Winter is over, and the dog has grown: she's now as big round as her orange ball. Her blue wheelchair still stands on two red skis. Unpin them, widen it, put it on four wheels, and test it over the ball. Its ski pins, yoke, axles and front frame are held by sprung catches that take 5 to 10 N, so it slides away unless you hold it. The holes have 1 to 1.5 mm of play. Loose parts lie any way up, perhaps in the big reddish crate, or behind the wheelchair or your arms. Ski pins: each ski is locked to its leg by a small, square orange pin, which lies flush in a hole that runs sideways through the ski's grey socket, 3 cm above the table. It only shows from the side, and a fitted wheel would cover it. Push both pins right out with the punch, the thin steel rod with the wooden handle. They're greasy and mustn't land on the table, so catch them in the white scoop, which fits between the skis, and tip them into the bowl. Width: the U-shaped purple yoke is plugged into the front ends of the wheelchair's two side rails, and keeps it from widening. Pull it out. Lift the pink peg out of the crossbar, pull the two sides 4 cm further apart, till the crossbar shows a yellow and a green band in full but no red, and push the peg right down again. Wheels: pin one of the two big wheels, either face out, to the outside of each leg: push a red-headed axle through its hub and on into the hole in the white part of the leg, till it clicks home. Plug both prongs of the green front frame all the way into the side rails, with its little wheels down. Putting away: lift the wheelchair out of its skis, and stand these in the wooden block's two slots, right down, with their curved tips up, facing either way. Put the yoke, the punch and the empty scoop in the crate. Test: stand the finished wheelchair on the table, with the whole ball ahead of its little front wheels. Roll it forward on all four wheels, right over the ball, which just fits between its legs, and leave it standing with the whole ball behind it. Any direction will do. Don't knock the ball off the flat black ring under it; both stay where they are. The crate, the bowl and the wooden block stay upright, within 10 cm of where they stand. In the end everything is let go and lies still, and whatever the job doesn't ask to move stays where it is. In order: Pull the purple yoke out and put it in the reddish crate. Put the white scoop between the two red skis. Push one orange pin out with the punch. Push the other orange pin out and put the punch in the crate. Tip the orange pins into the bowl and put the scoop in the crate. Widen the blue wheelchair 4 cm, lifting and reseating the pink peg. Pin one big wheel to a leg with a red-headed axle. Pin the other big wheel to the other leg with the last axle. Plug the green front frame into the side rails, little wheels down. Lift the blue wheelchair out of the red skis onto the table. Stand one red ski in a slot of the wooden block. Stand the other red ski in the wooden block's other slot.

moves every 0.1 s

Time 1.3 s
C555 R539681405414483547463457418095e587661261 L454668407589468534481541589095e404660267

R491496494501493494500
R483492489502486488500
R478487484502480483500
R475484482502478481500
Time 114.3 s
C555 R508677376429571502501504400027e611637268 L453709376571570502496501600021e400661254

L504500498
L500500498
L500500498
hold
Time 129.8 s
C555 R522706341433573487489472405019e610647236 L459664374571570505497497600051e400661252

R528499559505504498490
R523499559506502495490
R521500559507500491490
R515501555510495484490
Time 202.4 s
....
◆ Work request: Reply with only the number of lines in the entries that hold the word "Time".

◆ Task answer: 4